Native plant restoration continues at Camp Polk Meadow Preserve

Nov 09, 2019
New plantings will help restore habitat in and around the historic Hindman Springs portion of the Preserve.


The Land Trust was busy during the month of October working to restore Camp Polk Meadow Preserve! Volunteers and paid crews helped plant native grasses, wildflowers, and shrubs in the Hindman Springs portion of the Preserve as part of a multi-year restoration project.

Native plant restoration first starts with soil solarization (learn more about that cool process that involves lots of plastic!). Once the soil has been solarized we can plant. In 2018 we solarized 1/2 acre and then planted 3,700 native plants. These were mostly bunchgrasses, wildflowers and shrubs for the drier areas with some wetland wildflowers, sedges, and rushes to supplement and diversify the area near the spring and ponds. We also spread native seed--six grass species and two wildflower species, yarrow and blue flax. This year, we solarized 1/3 acre and have planted 2,500 new native plants and again spread native seed.

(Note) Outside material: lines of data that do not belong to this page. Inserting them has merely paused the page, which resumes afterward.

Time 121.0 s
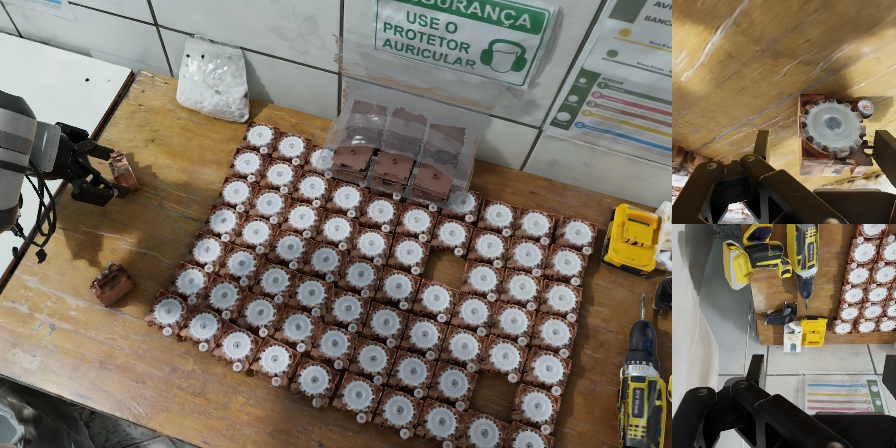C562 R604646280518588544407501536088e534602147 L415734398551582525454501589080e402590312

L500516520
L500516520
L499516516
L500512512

So, how are all these plants doing?
In short, great, thanks to lots of care and tending from staff and volunteers! Volunteers spent some of the past winter helping put plants back in the ground that were either pulled out by deer or pushed out by frost. Then, there was lots of weeding in spring! Solarization did a great job of reducing nonnative annual grass germination, but there were seed species that the solarization heat did not kill and areas that were not solarized that needed plenty of attention. Come summer, our new plants needed water! The first summer, even for drought-adapted species, is always hard on plants so we set up an irrigation system and had volunteers help with watering. Huge thanks to all the volunteers who helped with deer patrol, weeding, and watering this past year!

We were also pleased to see that plant survival and seed germination was better than expected! The transformation of a sea of cheatgrass and tumble mustard into diverse native pollinator habitat is exciting. While, several “weedy” native species showed up this spring (yes, natives can be invasive too), we thinned those fast-growing species to make room for some of the slower growing natives. Similarly, the native yarrow was VERY successful this year. Yarrow loves disturbance, and the "yarrow blanket” we currently have should decrease over time. In the meantime, the yarrow is an important plant for pollinators and may be protecting grass seedlings from the hot sun in the driest months. 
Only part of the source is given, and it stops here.